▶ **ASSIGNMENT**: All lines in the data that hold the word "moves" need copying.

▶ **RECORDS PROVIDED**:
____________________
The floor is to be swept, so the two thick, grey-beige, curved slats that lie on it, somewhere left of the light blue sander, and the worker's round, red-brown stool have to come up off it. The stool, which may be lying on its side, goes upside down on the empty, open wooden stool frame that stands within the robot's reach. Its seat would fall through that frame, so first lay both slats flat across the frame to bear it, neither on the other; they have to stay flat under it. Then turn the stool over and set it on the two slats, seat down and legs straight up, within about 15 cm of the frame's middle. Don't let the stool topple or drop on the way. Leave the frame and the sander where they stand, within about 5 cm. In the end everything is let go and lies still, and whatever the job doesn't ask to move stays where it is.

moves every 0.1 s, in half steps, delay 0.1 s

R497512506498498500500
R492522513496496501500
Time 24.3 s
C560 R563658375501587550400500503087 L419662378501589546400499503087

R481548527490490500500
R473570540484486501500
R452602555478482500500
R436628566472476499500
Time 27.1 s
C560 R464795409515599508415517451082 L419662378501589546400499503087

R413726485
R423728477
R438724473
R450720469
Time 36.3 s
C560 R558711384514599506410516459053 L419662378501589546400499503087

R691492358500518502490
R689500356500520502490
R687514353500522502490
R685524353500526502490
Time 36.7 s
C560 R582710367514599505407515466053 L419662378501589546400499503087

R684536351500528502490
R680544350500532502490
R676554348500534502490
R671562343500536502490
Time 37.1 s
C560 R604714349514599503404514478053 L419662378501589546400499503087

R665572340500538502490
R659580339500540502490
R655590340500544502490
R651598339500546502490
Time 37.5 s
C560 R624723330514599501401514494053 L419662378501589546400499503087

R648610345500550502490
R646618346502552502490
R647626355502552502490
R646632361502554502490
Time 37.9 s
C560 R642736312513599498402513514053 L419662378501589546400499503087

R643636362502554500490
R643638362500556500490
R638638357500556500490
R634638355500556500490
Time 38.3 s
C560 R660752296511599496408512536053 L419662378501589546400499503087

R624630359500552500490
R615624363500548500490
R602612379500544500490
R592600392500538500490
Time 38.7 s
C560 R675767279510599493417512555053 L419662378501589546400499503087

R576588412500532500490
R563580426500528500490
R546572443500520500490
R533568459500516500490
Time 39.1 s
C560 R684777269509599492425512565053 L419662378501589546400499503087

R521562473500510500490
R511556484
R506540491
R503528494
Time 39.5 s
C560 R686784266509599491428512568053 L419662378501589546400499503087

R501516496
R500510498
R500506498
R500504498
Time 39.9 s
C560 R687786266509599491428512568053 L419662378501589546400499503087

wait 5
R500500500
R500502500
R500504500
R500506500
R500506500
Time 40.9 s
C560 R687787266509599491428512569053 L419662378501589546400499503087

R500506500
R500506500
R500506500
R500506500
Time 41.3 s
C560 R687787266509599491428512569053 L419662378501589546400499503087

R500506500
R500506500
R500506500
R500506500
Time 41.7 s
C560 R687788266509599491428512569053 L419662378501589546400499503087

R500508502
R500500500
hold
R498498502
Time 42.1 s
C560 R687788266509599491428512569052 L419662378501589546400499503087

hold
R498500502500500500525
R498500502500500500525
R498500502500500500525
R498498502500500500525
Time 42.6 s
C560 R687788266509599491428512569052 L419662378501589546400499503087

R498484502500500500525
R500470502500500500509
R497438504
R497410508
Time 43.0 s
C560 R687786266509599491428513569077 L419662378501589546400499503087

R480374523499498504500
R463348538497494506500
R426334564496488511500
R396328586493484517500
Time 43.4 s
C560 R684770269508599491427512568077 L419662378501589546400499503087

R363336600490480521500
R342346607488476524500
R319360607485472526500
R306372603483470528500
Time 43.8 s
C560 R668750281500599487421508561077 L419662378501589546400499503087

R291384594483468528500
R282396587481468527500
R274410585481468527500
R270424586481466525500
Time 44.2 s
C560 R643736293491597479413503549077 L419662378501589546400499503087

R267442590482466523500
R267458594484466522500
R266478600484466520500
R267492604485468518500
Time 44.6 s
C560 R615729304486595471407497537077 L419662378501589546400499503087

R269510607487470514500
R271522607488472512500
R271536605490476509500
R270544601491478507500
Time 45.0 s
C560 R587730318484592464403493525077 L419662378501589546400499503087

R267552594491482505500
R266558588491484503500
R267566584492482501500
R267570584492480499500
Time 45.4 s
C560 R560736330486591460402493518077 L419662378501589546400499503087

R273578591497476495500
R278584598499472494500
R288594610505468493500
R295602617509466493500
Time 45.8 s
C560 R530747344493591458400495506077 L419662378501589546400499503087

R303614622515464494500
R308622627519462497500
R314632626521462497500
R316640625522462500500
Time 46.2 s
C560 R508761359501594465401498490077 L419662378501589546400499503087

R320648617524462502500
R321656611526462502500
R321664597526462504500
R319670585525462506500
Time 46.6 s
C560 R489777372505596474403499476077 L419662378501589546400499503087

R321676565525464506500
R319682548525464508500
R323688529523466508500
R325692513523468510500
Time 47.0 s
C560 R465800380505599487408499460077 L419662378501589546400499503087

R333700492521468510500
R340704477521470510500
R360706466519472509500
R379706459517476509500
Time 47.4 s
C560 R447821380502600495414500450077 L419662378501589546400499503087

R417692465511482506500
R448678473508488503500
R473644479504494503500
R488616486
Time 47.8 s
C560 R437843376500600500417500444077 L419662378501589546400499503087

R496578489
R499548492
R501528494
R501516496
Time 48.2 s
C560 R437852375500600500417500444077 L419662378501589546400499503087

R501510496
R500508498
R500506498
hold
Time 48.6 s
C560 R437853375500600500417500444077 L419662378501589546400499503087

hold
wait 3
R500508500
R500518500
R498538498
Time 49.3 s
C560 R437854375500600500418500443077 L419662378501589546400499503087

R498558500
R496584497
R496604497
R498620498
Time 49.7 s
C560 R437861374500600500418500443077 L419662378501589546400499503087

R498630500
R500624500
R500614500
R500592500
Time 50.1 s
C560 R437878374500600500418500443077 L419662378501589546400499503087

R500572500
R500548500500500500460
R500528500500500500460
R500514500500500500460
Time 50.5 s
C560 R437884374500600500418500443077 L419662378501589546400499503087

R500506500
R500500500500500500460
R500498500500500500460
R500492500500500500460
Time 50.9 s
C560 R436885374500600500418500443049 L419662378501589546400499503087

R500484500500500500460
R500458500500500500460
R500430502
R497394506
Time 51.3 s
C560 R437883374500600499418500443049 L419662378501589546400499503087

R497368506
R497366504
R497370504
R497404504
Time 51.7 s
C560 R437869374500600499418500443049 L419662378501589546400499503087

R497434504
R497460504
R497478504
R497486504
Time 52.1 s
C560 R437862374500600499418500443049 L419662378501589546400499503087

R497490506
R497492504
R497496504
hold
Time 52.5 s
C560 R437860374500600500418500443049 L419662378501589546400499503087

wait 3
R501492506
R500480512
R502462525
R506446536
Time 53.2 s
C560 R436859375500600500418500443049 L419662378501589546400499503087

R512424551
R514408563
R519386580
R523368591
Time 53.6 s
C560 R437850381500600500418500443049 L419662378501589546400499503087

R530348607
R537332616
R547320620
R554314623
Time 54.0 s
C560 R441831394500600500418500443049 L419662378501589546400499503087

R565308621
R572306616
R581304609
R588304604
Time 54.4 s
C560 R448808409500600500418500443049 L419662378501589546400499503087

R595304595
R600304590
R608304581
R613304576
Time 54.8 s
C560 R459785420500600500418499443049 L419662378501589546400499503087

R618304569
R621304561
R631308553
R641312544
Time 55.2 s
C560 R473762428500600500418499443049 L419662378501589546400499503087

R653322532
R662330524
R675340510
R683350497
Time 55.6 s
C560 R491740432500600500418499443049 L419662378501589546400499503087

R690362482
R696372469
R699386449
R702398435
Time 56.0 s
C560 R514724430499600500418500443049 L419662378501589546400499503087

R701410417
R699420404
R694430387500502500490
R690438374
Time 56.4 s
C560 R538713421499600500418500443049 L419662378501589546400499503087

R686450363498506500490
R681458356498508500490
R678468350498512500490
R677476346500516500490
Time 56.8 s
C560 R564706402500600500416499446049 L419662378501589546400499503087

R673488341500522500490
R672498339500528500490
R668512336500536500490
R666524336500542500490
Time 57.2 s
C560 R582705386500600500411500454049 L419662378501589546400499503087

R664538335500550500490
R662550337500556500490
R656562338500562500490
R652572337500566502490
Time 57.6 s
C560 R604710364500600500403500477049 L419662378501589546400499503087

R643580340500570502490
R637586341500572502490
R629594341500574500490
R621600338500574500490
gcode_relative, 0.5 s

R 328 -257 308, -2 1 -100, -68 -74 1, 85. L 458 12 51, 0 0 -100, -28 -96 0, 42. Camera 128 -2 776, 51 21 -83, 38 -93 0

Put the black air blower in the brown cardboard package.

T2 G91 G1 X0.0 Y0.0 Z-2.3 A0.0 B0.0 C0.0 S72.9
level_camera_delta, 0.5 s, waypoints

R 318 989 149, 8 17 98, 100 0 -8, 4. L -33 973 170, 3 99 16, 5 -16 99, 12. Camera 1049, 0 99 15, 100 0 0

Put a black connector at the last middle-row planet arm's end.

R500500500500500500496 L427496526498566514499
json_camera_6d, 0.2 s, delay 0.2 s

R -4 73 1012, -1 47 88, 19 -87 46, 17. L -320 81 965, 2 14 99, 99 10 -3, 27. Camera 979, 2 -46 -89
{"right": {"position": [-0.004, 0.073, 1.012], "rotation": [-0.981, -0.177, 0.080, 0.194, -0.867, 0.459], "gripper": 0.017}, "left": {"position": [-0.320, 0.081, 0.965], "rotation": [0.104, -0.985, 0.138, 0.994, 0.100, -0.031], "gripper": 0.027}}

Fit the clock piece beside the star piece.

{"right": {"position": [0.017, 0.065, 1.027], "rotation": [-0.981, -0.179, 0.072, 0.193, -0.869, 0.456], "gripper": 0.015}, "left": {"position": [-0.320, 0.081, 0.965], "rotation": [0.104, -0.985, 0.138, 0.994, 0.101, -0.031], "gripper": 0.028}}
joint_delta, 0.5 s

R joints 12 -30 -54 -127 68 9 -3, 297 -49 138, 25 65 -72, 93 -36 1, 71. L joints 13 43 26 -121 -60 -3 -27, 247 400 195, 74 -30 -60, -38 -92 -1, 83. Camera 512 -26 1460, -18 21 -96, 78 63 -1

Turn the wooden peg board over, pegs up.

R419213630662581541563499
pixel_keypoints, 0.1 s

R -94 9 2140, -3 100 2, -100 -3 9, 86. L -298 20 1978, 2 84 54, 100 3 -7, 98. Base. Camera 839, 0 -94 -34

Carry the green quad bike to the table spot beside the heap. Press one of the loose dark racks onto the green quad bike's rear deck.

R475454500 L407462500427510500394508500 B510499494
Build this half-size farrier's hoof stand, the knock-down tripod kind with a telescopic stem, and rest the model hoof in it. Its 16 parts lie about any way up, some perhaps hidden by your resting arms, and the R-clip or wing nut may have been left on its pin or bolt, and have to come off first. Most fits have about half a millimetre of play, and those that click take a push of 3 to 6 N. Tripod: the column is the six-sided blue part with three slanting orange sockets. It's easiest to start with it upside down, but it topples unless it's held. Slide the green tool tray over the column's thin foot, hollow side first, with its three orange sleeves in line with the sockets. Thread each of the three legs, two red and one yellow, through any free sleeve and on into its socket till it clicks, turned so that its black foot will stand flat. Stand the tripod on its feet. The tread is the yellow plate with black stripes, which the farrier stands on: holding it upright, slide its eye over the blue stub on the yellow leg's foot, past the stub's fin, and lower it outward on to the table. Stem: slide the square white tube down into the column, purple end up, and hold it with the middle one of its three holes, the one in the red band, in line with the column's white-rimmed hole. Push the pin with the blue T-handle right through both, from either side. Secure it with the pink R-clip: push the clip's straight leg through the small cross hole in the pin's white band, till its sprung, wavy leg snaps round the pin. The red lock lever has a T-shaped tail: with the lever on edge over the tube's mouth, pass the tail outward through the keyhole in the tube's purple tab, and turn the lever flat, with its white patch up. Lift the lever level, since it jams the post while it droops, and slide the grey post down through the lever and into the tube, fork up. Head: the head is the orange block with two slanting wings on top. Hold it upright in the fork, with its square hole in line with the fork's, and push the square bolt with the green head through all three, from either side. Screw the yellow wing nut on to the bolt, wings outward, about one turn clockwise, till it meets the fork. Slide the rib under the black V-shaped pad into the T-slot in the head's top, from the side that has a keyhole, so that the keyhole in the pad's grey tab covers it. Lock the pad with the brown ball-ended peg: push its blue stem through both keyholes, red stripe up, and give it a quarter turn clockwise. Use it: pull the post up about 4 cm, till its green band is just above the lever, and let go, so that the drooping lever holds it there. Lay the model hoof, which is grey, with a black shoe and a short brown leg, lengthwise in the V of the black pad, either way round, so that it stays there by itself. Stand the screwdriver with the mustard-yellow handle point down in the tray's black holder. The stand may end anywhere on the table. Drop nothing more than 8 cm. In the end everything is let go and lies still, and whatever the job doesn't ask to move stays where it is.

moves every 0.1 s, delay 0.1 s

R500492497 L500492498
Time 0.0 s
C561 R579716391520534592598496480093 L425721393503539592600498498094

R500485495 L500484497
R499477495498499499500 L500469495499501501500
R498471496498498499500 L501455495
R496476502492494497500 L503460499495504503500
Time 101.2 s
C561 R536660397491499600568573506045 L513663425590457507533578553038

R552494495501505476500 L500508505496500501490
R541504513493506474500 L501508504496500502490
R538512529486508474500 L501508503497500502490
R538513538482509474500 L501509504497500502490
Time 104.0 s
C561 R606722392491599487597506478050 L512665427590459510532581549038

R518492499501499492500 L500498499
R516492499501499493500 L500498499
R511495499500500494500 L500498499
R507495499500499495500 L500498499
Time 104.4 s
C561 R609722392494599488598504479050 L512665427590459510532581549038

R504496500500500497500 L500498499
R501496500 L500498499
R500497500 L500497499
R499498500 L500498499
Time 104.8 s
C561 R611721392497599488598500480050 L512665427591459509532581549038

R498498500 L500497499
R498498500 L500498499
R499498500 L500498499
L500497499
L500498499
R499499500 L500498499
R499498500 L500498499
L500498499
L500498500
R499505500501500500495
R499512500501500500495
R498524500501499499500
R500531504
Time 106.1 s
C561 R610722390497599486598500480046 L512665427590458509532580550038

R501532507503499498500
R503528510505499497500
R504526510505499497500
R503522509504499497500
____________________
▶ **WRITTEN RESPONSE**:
moves every 0.1 s, in half steps, delay 0.1 s
moves every 0.1 s, delay 0.1 s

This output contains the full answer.